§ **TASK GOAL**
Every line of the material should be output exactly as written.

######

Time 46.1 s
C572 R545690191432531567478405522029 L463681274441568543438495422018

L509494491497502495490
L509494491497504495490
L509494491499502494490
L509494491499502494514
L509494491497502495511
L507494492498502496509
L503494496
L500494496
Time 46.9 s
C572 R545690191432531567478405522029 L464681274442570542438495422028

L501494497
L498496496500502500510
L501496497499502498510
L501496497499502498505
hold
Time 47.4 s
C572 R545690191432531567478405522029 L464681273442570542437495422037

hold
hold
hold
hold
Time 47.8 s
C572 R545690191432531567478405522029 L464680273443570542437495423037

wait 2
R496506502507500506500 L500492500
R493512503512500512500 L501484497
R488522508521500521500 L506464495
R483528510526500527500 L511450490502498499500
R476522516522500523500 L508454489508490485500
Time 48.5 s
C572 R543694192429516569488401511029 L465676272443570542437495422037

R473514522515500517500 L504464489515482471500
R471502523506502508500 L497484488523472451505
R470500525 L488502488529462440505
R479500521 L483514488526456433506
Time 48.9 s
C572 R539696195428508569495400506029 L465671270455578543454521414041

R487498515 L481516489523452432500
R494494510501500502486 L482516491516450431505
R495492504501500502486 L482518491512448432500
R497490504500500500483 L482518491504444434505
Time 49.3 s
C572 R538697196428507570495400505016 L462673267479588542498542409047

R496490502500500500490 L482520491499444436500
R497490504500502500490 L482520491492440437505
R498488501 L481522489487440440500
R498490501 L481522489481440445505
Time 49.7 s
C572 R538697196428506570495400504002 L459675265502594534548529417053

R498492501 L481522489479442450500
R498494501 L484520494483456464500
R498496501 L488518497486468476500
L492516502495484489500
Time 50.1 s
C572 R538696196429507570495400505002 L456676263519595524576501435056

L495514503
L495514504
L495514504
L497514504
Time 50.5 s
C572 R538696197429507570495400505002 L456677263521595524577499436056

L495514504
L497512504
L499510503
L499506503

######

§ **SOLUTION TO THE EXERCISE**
Time 46.1 s
C572 R545690191432531567478405522029 L463681274441568543438495422018

L509494491497502495490
L509494491497504495490
L509494491499502494490
L509494491499502494514
L509494491497502495511
L507494492498502496509
L503494496
L500494496
Time 46.9 s
C572 R545690191432531567478405522029 L464681274442570542438495422028

L501494497
L498496496500502500510
L501496497499502498510
L501496497499502498505
hold
Time 47.4 s
C572 R545690191432531567478405522029 L464681273442570542437495422037

hold
hold
hold
hold
Time 47.8 s
C572 R545690191432531567478405522029 L464680273443570542437495423037

wait 2
R496506502507500506500 L500492500
R493512503512500512500 L501484497
R488522508521500521500 L506464495
R483528510526500527500 L511450490502498499500
R476522516522500523500 L508454489508490485500
Time 48.5 s
C572 R543694192429516569488401511029 L465676272443570542437495422037

R473514522515500517500 L504464489515482471500
R471502523506502508500 L497484488523472451505
R470500525 L488502488529462440505
R479500521 L483514488526456433506
Time 48.9 s
C572 R539696195428508569495400506029 L465671270455578543454521414041

R487498515 L481516489523452432500
R494494510501500502486 L482516491516450431505
R495492504501500502486 L482518491512448432500
R497490504500500500483 L482518491504444434505
Time 49.3 s
C572 R538697196428507570495400505016 L462673267479588542498542409047

R496490502500500500490 L482520491499444436500
R497490504500502500490 L482520491492440437505
R498488501 L481522489487440440500
R498490501 L481522489481440445505
Time 49.7 s
C572 R538697196428506570495400504002 L459675265502594534548529417053

R498492501 L481522489479442450500
R498494501 L484520494483456464500
R498496501 L488518497486468476500
L492516502495484489500
Time 50.1 s
C572 R538696196429507570495400505002 L456676263519595524576501435056

L495514503
L495514504
L495514504
L497514504
Time 50.5 s
C572 R538696197429507570495400505002 L456677263521595524577499436056

L495514504
L497512504
L499510503
L499506503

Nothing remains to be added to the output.